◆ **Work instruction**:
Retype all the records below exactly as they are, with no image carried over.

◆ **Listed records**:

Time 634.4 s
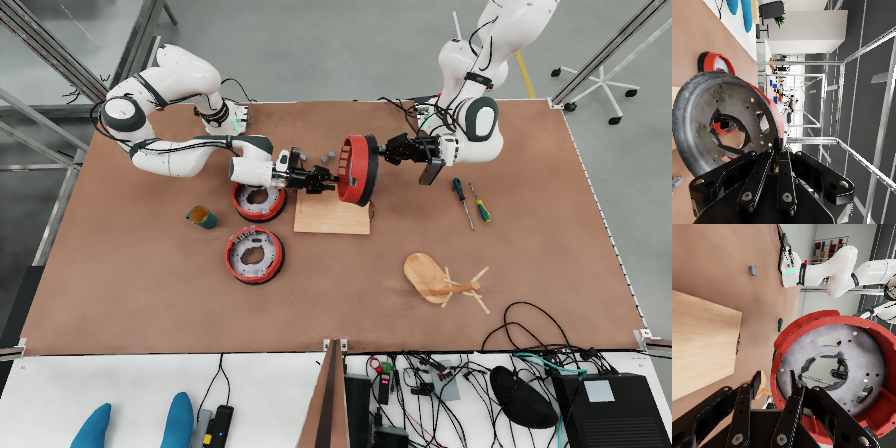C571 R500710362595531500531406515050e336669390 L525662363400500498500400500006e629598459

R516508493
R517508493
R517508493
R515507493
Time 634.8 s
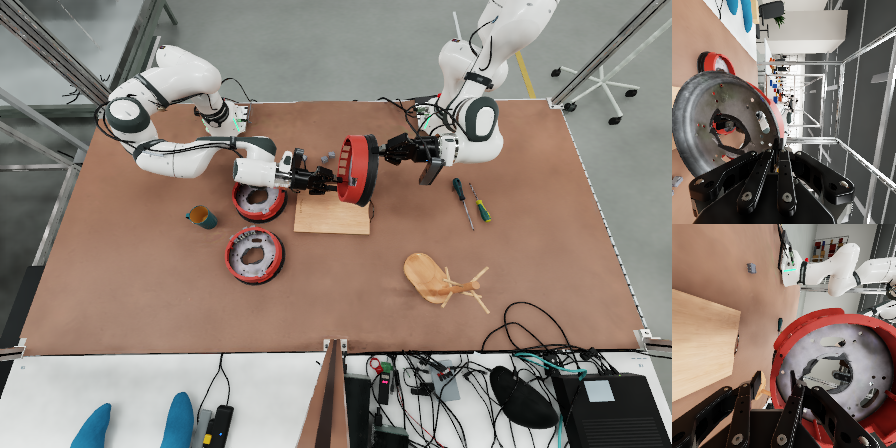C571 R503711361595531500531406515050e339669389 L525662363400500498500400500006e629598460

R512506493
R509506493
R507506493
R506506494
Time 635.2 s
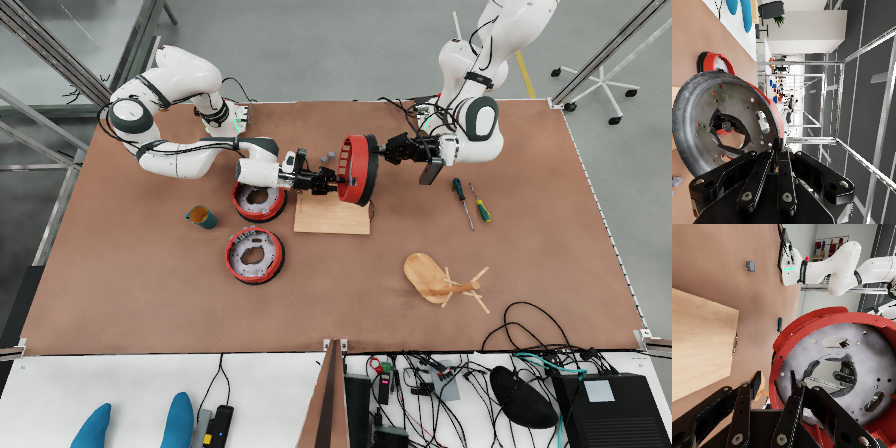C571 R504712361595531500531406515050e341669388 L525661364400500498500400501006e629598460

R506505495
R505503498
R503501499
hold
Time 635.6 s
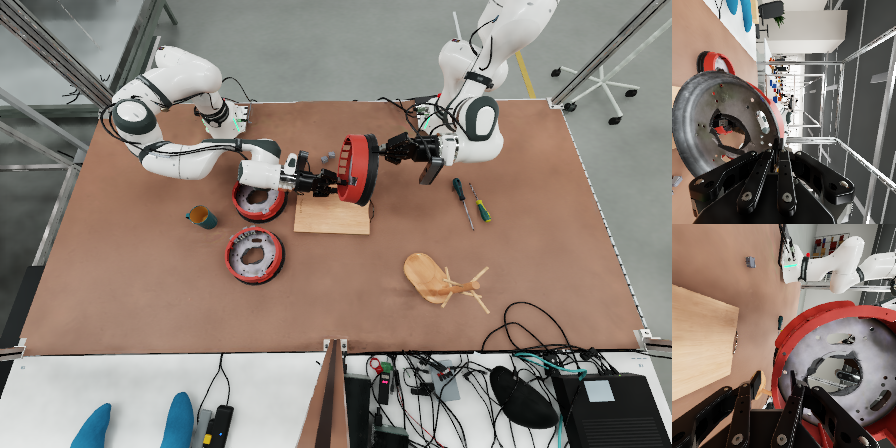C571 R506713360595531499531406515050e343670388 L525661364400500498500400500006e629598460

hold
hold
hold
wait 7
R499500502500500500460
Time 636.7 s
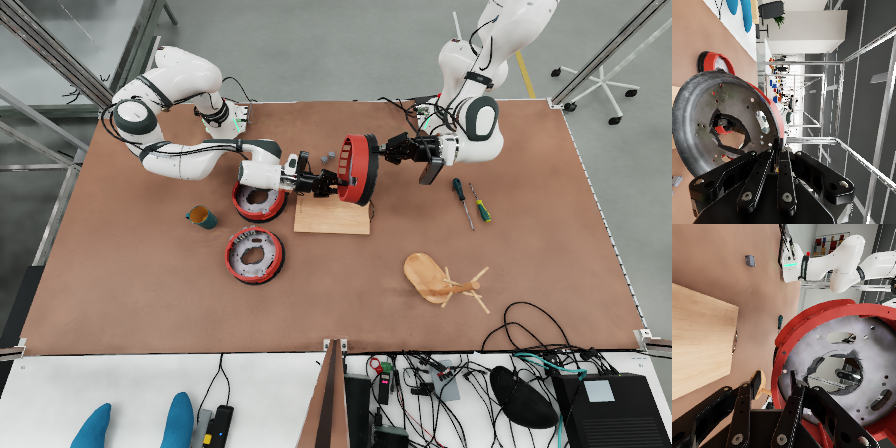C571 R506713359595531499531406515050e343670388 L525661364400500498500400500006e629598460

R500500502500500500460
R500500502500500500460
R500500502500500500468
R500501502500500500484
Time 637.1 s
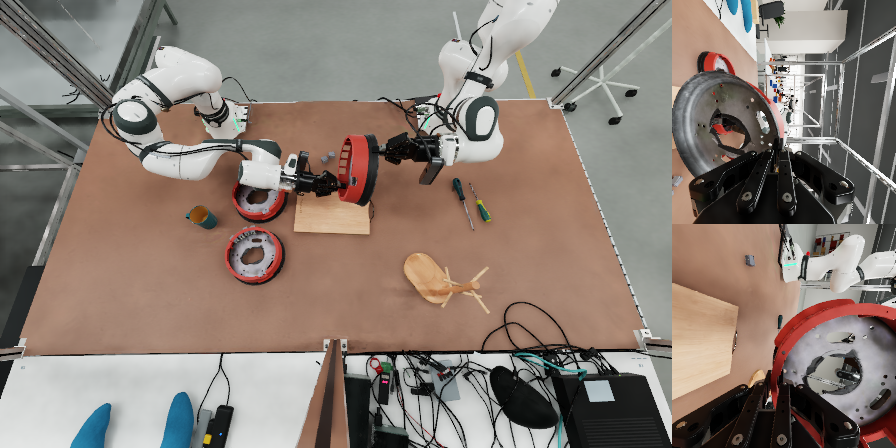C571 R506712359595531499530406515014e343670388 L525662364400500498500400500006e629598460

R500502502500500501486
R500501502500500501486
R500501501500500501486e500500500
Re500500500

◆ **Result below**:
Time 634.4 s
C571 R500710362595531500531406515050e336669390 L525662363400500498500400500006e629598459

R516508493
R517508493
R517508493
R515507493
Time 634.8 s
C571 R503711361595531500531406515050e339669389 L525662363400500498500400500006e629598460

R512506493
R509506493
R507506493
R506506494
Time 635.2 s
C571 R504712361595531500531406515050e341669388 L525661364400500498500400501006e629598460

R506505495
R505503498
R503501499
hold
Time 635.6 s
C571 R506713360595531499531406515050e343670388 L525661364400500498500400500006e629598460

hold
hold
hold
wait 7
R499500502500500500460
Time 636.7 s
C571 R506713359595531499531406515050e343670388 L525661364400500498500400500006e629598460

R500500502500500500460
R500500502500500500460
R500500502500500500468
R500501502500500500484
Time 637.1 s
C571 R506712359595531499530406515014e343670388 L525662364400500498500400500006e629598460

R500502502500500501486
R500501502500500501486
R500501501500500501486e500500500
Re500500500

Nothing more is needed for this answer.